During the sixties and seventies, when Sydney and Melbourne were filling their harbours with the finest ships in the British Mercantile Marine, Adelaide, in a smaller way, was carrying on an ever increasing trade of her own, in which some very smart little clippers were making very good money and putting up sailing records which could well bear comparison with those made by the more powerful clippers sailing to Hobson's Bay and Port Jackson. ... Their captains, however, were always keen in rivalry and put a high value on their reputations as desperate sail carriers. They made little of weather that would have scared men who commanded ships of three times the tonnage of those little Adelaide clippers, and they were not afraid of a little water on deck. — Basil Lubbock in The Colonial Clippers (1921)

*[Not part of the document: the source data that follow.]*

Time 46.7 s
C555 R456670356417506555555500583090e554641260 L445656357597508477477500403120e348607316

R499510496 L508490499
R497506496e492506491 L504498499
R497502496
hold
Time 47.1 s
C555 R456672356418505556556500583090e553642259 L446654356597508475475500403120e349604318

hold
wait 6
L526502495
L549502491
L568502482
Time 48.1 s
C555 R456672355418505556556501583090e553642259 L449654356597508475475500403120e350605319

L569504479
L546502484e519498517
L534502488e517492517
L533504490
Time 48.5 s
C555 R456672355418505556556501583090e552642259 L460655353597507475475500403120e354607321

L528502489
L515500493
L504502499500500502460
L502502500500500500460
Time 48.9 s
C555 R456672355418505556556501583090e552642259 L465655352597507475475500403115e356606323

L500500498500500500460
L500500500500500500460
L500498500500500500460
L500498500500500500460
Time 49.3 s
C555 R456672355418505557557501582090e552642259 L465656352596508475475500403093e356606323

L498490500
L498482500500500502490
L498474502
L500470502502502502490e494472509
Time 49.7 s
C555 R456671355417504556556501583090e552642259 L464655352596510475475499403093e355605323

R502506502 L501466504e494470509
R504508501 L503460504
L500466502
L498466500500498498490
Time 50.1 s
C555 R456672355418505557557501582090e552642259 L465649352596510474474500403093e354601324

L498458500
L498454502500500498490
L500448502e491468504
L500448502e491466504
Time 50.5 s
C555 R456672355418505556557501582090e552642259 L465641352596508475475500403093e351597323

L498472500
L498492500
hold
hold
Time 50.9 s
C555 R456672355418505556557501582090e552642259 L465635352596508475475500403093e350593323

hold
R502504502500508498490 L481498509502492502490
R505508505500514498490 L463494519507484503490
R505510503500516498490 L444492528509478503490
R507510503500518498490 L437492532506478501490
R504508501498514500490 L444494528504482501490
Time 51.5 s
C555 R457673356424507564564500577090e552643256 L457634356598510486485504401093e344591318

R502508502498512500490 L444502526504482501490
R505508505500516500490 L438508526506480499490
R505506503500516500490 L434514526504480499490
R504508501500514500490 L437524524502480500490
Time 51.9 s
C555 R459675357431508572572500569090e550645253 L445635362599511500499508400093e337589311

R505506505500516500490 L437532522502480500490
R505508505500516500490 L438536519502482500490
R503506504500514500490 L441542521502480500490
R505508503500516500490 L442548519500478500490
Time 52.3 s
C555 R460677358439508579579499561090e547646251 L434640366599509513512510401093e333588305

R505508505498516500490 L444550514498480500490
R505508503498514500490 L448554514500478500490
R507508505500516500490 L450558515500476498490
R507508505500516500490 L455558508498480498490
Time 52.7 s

Her last trip was uneventful until almost home. She left Adelaide on 14 November 1875 laden with copper and wool and reached the Channel on 19 February. She sighted the usual lights: Bishop Rock, The Lizard and Start Point, and St Catherine's Point, but not the light at Beachy Head, which was where Coonatto foundered. There were no injuries, and much of the cargo was saved, but the ship broke up and was lost.

A Board of Trade enquiry found Captain Hillman negligent in not sounding for depth when his position was in doubt, and his certificate was suspended for three months. These circumstances closely mirrored the loss of the under John Legoe of the same company just four years earlier.

A year later Hillman was appointed master of the Inch Kenneth (1866) of 1,120 tons, which on 23 September 1877 capsized and sank in the South Atlantic, the cause being attributed to the load, bags of wheat and linseed, shifting in heavy seas. 18 of her complement of 26 perished, Hillman included. The eight who survived had been at sea for three days in the lifeboat before being picked up by the Liverpool.